Pod koniec roku sowieckie bombowce zaatakowały japońską bazę lotniczą w Szanghaju i zniszczyły około trzydziestu myśliwców i dwupłatowców. 23 lutego 1938 r. eskadra dwudziestu ośmiu SB dokonała legendarnego nalotu na japońską bazę lotniczą na Tajwanie. W sumie zrzucono około dwóch tysięcy bomb i zniszczono czterdzieści zupełnie nowych włoskich bombowców Fiat p.20.

Taktyka kamikaze

Wiosną 1938 roku japońskie i sowieckie myśliwce zaczęły się staranować, czego nigdy wcześniej nie praktykowano. Pierwszy taran został wykonany przez radzieckiego pilota Shustera w bitwie 29 kwietnia. Obaj piloci zginęli w gwałtownym zderzeniu czołowym. W maju tego samego roku radziecki as Gubenko skutecznie staranował japoński myśliwiec. Później za ten czyn otrzymał Złotą Gwiazdę Bohatera. 18 lipca japoński A5M dokonał pierwszej próby kamikaze. Myśliwiec staranował radziecki myśliwiec, do którego wcześniej strzelał. Japoński pilot zginął, a radzieckiemu pilotowi udało się przeżyć, a nawet wylądować uszkodzonego I-16.

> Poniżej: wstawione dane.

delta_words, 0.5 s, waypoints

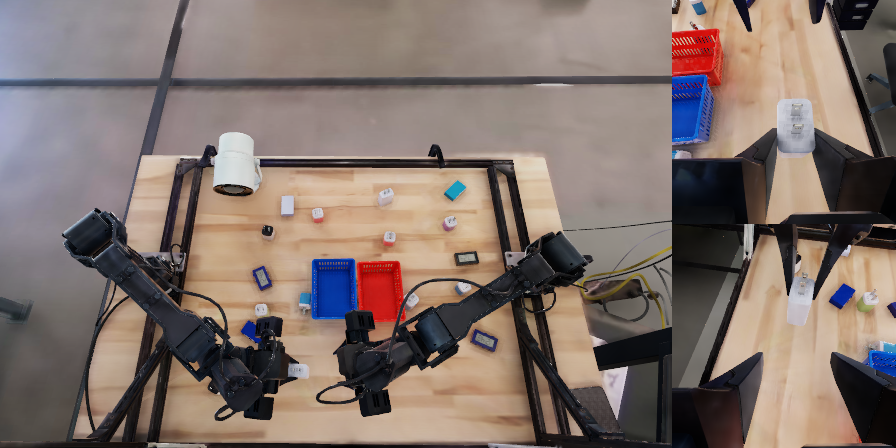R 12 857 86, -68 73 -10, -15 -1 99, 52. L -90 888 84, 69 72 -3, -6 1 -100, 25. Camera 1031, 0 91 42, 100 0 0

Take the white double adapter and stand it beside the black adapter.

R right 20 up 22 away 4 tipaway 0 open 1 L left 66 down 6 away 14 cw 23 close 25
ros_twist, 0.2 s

Takijiro Onishi – „ojciec kamikaze”
Takijiro Onishi – „ojciec kamikaze”

Incydenty te ogromnie zainteresowały przyszłego organizatora legendarnego nalotu na Pearl Harbor Takijiro Onishi, który w przyszłości będzie nazywany „ojcem kamikaze”. Później Japończycy opisali te przypadki w swoich pamiętnikach. To Onisi założył w 1944 roku pierwszą eskadrę samobójców, ale niewiele osób wie, że to sowieccy piloci zainspirowali go do tego działania.